Pour se convaincre de l’excellence de ce système, il n’y a qu’à regarder vivre celui qui l’a imaginé: Yves Guégan, dans son pays breton, communique avec tout le monde; tout le monde lui parle, par l’intermédiaire de son index; quand on se promène avec lui, on lui fait écrire dans sa main ou sur la manche, et de telle sorte qu’on peut aisément causer avec lui, tout en marchant. Assis, on peut lui faire la lecture. Complètement aveugle et complètement sourd, lui aussi, il a su découvrir son moyen de délivrance!
Je voudrais donner une idée de ma surdité actuelle; mais elle est si complexe que j’ai peine à la définir et que cela m’oblige à une sorte d’examen de conscience.
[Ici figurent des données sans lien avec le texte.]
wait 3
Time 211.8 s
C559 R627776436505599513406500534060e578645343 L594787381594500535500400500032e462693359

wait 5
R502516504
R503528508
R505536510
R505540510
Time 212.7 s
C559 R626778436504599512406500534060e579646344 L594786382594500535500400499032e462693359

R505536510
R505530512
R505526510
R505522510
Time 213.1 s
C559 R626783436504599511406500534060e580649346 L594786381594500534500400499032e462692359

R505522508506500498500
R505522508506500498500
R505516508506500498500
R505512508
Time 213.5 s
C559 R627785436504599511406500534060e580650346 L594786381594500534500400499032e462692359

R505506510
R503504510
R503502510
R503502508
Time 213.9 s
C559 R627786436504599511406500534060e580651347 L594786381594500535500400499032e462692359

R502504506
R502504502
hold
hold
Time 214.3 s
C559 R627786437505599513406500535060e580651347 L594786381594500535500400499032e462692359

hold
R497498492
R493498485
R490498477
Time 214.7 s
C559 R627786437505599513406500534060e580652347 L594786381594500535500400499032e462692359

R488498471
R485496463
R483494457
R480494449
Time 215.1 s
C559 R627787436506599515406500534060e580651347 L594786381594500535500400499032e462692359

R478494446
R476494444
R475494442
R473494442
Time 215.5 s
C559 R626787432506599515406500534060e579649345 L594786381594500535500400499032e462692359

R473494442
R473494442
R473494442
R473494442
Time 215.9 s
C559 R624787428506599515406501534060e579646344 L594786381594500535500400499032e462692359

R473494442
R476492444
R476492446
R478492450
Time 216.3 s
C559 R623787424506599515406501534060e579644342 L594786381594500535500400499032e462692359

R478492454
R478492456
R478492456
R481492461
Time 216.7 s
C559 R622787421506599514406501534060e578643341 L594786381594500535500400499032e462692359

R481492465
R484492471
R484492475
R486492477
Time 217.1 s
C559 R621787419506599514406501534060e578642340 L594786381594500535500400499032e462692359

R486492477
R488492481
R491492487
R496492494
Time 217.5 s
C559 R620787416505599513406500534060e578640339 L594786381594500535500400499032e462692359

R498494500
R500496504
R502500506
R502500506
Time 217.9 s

Dire que je n’entends plus serait inexact; pourtant, les apparences sembleraient le prouver, puisque crier à mon oreille, y faire tout le bruit possible serait agir en pure perte. Mais aussitôt que la communication est rétablie entre mon interlocuteur et moi, pendant qu’il me parle à l’oreille et que mes deux mains, placées sur son cou, touchent les vibrations de sa voix, j’entends. J’entends, jusqu’à leurs moindres nuances, les intonations; mais je ne puis savoir jusqu’à quel point de justesse j’entends le timbre; cependant je reconnais la plupart des voix; quelques-unes me séduisent singulièrement. Les paroles, je pourrais les comprendre sans les entendre, ayant fait dernièrement la constatation que je pouvais écouter, sans l’oreille, les vibrations; cela me faisait l’effet de paroles articulées mécaniquement. C’était sourd et vide! [note 3]
J’éprouve une tout autre impression quand j’écoute quelqu’un par le moyen de mes doigts posés sur ses lèvres: la prononciation est alors si naturelle, les vibrations sont si nettes, si claires qu’on peut presque en sentir le degré de sonorité et l’accent; à la condition toutefois d’avoir entendu la voix qui parle.
Je sais très bien que l’on n’entend que par l’ouïe, c’est pourquoi je ne puis douter qu’il m’en reste un peu, si peu que ce soit.
Cette réalité des voix que peuvent me donner, ensemble, mon oreille et ma main, est un fait qui se renouvelle chaque jour de ma vie, depuis bientôt vingt-sept ans; un fait que je constate sans pouvoir l’expliquer. […]
[Note 3. Ce passage n’est pas totalement explicite : il semble que, pour Bertha Galeron, les vibrations captées sur l’épaule et le cou soient plus intelligibles, mais sans l’émotion du «timbre»; réciproquement, les vibrations captées sur les lèvres demandent plus d’effort de compréhension, mais permettent de «sentir le degré de sonorité et l’accent» d’une voix entendue autrefois.]